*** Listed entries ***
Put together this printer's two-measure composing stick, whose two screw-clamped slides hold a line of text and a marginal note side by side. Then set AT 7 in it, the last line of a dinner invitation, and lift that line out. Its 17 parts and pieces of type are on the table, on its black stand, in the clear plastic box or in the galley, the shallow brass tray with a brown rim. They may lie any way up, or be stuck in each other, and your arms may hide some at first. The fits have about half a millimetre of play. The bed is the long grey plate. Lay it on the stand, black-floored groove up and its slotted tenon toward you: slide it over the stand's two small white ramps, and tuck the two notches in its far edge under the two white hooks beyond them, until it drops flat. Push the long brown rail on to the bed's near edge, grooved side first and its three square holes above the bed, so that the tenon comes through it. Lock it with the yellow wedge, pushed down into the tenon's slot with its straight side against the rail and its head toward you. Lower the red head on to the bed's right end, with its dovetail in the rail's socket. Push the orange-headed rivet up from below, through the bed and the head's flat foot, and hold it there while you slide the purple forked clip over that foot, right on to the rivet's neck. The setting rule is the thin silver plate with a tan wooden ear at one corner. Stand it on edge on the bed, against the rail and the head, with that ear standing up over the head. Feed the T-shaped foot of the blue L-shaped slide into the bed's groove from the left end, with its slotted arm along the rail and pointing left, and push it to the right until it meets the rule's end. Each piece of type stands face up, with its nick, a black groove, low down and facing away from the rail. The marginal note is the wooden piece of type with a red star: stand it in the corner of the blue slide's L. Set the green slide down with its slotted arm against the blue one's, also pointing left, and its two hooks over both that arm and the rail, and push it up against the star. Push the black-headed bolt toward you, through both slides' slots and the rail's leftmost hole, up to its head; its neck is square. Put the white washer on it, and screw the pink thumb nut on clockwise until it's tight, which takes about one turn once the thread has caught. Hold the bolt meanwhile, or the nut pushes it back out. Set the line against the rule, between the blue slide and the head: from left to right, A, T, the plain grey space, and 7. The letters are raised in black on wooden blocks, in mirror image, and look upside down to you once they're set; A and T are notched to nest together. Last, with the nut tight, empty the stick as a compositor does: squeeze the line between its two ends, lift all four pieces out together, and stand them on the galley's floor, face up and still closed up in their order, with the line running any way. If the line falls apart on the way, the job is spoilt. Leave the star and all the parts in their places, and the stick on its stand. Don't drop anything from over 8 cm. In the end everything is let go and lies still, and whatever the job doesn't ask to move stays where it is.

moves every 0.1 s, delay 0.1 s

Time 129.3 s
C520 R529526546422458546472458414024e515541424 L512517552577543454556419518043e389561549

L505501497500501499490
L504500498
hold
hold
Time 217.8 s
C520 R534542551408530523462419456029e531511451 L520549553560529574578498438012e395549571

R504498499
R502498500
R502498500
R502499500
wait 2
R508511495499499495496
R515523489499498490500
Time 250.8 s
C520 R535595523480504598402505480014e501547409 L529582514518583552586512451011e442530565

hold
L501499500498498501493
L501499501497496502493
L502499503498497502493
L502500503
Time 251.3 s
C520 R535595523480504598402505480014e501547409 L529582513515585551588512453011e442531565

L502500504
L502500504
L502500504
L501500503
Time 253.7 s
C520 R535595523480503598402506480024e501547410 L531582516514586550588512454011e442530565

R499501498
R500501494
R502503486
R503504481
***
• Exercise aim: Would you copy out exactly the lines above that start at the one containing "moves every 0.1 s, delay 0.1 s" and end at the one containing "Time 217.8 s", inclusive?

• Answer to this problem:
moves every 0.1 s, delay 0.1 s

Time 129.3 s
C520 R529526546422458546472458414024e515541424 L512517552577543454556419518043e389561549

L505501497500501499490
L504500498
hold
hold
Time 217.8 s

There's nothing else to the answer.